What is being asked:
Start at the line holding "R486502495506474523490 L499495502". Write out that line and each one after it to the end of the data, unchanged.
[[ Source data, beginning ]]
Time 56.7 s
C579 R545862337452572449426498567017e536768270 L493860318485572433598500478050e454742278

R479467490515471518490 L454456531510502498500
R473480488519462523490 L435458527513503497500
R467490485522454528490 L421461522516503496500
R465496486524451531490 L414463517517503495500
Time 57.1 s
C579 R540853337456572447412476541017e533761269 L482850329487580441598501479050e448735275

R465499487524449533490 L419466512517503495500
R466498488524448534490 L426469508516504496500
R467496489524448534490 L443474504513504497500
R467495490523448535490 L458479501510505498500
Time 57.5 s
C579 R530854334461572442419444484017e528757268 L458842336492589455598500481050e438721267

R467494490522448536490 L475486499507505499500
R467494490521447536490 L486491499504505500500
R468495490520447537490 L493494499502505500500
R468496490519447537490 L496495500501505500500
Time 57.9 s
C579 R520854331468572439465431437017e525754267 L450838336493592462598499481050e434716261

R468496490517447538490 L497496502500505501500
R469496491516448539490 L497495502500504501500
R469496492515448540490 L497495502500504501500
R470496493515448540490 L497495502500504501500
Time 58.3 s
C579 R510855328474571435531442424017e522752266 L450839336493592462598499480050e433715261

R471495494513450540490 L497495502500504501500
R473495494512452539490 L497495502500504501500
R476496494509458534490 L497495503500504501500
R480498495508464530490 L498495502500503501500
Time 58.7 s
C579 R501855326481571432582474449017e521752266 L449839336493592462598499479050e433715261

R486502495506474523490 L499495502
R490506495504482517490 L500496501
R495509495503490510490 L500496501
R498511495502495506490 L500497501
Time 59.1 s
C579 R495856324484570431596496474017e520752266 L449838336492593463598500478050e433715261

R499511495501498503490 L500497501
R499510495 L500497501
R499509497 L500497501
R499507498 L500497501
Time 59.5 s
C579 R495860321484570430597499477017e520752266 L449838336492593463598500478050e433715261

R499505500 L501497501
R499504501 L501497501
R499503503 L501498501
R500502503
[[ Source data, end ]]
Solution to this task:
R486502495506474523490 L499495502
R490506495504482517490 L500496501
R495509495503490510490 L500496501
R498511495502495506490 L500497501
Time 59.1 s
C579 R495856324484570431596496474017e520752266 L449838336492593463598500478050e433715261

R499511495501498503490 L500497501
R499510495 L500497501
R499509497 L500497501
R499507498 L500497501
Time 59.5 s
C579 R495860321484570430597499477017e520752266 L449838336492593463598500478050e433715261

R499505500 L501497501
R499504501 L501497501
R499503503 L501498501
R500502503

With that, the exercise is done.